I looked into this a bit with @bcmills. A few notes.

1. As far as scope of the problem, I am scanning the cached modules in the proxy and up to Jan 1 2021 the only affected modules are in the go.felesatra.moe domain. Of course, we don't want to break any modules at all, but it's reassuring that the problem is not more widespread.
2. The checksum database lists multiple go.sum lines, and all the access code treats the result as a list of lines. The go command has a checksum it is looking for, and if it's listed on one of the lines, all is well. The code was written this way specifically to accommodate hash algorithm updates (from h1: to h2:) but it will work for updating the canonical h1: hash as well.
3. The overall plan would be:
   • Update the struct listed in 'go help mod download' to add two new fields OldSums []string and OldGoSums []string. The go command would then compute the "fixed" h1 hash as Sum and GoModSum and the original, if it differs, into OldSums and OldGoSums. (The go.mod sums are unaffected due to this bug, so OldGoSums will always be empty for now. OldSums will only be non-empty for affected modules, which right now looks like only go.felesatra.moe modules.)
   • When checking against a checksum database result, the go command changes to accept either the canonical sum or any of the "old" sums.
   • When checking against an existing go.sum line, the go command changes to accept either the canonical sum or any of the "old" sums.
   • When writing a new line to go.sum (because there is no existing line for a given module), the go command writes only the canonical sum.
   • Update the checksum database server to include OldSums and OldGoSums as well as Sum and GoModSum in its checksum entries. This must happen before or at the same time that the checksum database starts using the new go command. Otherwise older go commands will be served entries with only the new checksums (for newly indexed modules) and will fail to validate them.
   • Any external verifiers would need to be updated to check that the database lists a subset of the sums listed in 'go mod download -json'.

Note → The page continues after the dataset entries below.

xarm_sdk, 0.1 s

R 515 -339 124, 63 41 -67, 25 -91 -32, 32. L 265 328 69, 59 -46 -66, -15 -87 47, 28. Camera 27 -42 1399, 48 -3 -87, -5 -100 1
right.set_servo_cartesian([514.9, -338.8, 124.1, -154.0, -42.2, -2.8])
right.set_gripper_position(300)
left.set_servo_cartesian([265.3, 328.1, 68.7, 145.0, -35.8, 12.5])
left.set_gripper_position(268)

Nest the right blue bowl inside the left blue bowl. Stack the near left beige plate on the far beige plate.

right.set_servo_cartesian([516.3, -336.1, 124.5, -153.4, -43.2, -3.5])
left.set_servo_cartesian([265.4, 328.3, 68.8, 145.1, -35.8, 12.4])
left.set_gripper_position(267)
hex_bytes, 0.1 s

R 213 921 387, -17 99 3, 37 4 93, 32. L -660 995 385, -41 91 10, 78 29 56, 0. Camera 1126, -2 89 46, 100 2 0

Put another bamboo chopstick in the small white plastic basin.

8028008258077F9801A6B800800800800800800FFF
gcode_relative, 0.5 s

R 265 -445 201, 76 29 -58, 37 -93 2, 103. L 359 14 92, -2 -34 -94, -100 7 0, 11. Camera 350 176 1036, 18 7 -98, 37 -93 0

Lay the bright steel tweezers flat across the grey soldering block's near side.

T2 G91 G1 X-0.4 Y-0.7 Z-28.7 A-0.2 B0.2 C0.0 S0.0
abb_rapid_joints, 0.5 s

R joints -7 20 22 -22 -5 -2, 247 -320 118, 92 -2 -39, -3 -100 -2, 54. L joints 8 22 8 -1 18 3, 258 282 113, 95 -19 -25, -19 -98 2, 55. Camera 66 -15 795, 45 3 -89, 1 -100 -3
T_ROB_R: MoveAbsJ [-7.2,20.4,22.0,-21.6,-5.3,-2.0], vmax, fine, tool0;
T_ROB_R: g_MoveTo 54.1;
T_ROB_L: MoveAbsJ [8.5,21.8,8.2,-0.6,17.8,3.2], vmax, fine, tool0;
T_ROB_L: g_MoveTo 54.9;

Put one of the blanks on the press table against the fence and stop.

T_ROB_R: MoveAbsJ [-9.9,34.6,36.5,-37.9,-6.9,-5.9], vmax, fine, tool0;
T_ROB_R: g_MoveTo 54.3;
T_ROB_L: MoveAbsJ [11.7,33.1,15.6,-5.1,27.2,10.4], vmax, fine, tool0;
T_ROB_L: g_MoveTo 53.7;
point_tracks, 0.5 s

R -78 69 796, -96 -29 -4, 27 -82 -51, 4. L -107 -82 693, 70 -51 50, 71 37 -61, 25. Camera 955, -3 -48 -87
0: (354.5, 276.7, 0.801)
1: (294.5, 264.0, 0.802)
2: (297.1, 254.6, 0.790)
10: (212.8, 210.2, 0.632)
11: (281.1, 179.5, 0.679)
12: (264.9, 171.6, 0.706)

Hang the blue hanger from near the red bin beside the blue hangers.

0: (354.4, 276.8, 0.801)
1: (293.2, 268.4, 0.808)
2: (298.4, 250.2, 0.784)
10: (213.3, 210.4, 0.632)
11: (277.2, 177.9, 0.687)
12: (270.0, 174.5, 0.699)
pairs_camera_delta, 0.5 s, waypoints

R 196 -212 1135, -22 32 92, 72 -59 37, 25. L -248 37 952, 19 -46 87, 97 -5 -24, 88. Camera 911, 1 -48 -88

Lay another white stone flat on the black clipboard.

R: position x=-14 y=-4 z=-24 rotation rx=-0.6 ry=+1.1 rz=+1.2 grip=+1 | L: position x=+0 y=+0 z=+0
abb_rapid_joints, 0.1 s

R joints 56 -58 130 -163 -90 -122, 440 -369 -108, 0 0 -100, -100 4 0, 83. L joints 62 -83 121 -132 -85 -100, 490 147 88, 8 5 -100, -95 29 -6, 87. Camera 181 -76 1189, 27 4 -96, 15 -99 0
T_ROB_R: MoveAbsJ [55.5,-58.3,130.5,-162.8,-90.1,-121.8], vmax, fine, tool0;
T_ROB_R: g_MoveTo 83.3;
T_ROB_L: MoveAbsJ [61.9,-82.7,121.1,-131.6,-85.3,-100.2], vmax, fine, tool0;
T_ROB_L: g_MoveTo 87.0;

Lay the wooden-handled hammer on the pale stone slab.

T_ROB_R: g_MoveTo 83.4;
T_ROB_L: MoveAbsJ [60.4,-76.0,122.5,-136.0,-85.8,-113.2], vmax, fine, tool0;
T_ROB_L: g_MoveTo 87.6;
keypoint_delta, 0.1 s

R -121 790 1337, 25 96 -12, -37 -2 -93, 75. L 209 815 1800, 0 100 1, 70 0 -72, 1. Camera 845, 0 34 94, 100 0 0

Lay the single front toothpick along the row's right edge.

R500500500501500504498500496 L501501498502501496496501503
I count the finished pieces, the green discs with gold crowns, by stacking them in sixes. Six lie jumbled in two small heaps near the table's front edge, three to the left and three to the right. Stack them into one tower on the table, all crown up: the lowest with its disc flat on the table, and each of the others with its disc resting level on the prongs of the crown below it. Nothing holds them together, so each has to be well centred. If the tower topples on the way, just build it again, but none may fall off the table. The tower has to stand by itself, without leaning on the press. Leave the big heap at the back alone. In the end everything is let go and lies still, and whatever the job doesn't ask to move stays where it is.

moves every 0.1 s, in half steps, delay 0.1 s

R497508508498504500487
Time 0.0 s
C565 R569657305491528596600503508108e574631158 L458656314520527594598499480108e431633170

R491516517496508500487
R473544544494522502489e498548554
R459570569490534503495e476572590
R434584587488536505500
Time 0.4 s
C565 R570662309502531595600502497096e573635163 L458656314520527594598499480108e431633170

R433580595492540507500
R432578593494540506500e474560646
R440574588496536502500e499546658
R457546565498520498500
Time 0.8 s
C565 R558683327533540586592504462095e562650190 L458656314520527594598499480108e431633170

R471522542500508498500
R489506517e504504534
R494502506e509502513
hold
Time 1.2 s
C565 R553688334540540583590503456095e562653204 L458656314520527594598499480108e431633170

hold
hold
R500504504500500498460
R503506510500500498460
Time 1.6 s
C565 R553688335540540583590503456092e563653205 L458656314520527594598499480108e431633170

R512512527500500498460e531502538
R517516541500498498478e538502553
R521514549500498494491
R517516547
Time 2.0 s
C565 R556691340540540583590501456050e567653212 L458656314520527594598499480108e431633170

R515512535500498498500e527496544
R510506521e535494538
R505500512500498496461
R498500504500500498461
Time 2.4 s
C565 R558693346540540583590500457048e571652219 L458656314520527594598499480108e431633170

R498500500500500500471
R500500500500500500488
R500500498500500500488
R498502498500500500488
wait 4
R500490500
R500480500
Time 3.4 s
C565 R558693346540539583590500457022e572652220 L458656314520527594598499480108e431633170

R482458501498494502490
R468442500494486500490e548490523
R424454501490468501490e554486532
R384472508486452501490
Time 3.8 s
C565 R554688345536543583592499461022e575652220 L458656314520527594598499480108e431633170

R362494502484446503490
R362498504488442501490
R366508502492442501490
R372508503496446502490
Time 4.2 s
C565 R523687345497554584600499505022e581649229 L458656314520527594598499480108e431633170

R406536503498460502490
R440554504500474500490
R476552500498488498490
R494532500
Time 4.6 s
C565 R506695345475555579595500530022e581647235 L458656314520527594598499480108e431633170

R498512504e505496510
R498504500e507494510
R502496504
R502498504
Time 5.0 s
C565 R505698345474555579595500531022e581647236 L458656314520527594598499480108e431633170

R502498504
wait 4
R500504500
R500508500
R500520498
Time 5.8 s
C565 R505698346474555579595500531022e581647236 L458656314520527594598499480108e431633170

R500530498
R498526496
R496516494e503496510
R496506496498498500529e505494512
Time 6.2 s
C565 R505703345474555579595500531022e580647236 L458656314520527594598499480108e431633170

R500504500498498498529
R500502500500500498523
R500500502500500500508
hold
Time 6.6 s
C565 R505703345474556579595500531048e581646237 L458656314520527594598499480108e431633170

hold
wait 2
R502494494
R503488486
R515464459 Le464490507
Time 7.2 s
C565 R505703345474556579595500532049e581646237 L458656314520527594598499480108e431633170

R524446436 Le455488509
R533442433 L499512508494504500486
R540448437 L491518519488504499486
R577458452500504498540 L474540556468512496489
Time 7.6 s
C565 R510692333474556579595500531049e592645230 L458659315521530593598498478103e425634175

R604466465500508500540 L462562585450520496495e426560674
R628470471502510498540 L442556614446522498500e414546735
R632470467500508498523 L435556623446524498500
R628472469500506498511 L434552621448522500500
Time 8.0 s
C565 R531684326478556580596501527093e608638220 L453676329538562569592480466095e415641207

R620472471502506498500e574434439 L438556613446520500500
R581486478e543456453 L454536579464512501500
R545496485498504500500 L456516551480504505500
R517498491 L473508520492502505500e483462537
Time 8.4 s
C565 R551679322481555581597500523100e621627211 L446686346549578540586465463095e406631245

This problem seems like a fairly low priority, but that would be the plan.

[rsc]

@darkfeline are you using your own code to generate the modules, or are you using some broadly available tool? If the latter we'd want to notify the author. Thanks.

[darkfeline]

I am using git -C code-dir archive --format=zip --prefix=package@v0.1.0/ v0.1.0 (code)

[gopherbot]

This issue is currently labeled as early-in-cycle for Go 1.21. That time is now, so a friendly reminder to look at it again.

[gopherbot]

This issue is currently labeled as early-in-cycle for Go 1.22. That time is now, so a friendly reminder to look at it again.

[bcmills]

I think this needs to wait for at least Go 1.23, so that Go toolchains that don't enforce strict toolchain bounds are no longer supported when the hashes change.